Day 3 – Wishing With Reservation

Day 3:
Wishing With Reservation

Live Like a Stoic

After completing the assigned exercise for today, click here to access the prompt for tonight’s reflection and to submit your 1-2 paragraph journal entry.

Background

Try to persuade them, and act even against their will, whenever the principle of justice leads you to do so. But if someone forcefully resists you, change your approach to acceptance and don’t feel hurt, and use the setback to express another virtue. Remember too that your motive was formed with reservation and that you were not aiming at the impossible. At what then? A motive formed with reservation. But you have achieved this; what we proposed to ourselves is actually happening.

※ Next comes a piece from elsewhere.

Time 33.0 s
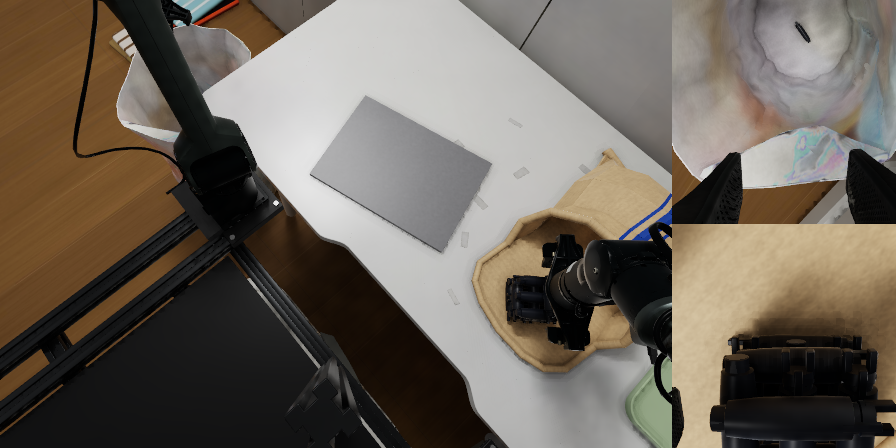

– Marcus Aurelius, Meditations 6.50

At first glance, the Stoics’ approach to the good life seems to recommend an attitude of resignation and helplessness in the face of obstacles outside our direct control. In a letter to his friend Lucilius, Seneca anticipates this criticism: “Come now,” he asks, “do I really give you the impression that I advocate a life of inactivity?” (Letter 8). The Stoics were actually among the most activist philosophers in the ancient world. Seneca was deeply involved in the politics of Imperial Rome. Epictetus, who was born a slave, managed to secure his freedom and set up his own school. And Marcus Aurelius of course had significant responsibilities during the almost 20 years of his reign as Roman Emperor. But how do the Stoics justify such civic engagement, given their views on accepting fate and focusing only on whats under our control?

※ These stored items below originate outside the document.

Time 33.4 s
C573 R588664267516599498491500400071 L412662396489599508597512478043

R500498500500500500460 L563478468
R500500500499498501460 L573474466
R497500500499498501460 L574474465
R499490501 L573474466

In fact, a closer inspection of the Stoics’ ethical views shows a notable emphasis on the need to effect change in the world, even among things over which we have no control. Their retreat to the internal space of the mind and how we respond to events does not entail a retreat from the external world altogether. Focusing on things within our control, particularly our intentions, allows for the development of motives directed at things outside our control—so long as these motives are formed “with reservation,” as the Stoics put it, and the acknowledgement that we don’t ultimately have power over how things turn out.

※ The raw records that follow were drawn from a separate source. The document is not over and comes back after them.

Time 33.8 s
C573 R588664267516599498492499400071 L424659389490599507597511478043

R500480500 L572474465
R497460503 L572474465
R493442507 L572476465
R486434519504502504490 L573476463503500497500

What the Stoics stand against are attachments to outcomes that provoke unhealthy emotions (like anger or despair) when we fail to achieve a desired result. In the passage above, Marcus says that forming such attachments involves “aiming at the impossible.” When we form a motive with reservation, by contrast, we do so with the understanding that our efforts may not succeed. If our efforts do succeed, we should accept the result graciously. If they do not, we can still carry on.

Today's Exercise

Yesterday you examined the difference between things within your control and things outside your control, and you may have been surprised at how many things fell into the second category. For your exercise today, try out the Stoic technique of “wishing with reservation.” Throughout the day, but especially when you see that achieving something you want lies outside of your control, approach the situation with a “reserve clause” by saying to yourself: “I will achieve this, if nothing prevents it.”

Consider whether this shift in focus from the outcome of a situation to your expectations changes your view of the obstacles in your path. Consider also whether it changes your view of the outcome itself. Wishing with reservation requires accepting how things are or how they’ve turned out and carrying on with equanimity. It requires knowing how to adapt to a difficult situation, determining what you can still do, and recalibrating your efforts given the circumstances. In the event that you’re prevented from achieving what you wish today, can you “use the setback to express another virtue,” as suggested in the morning quote above?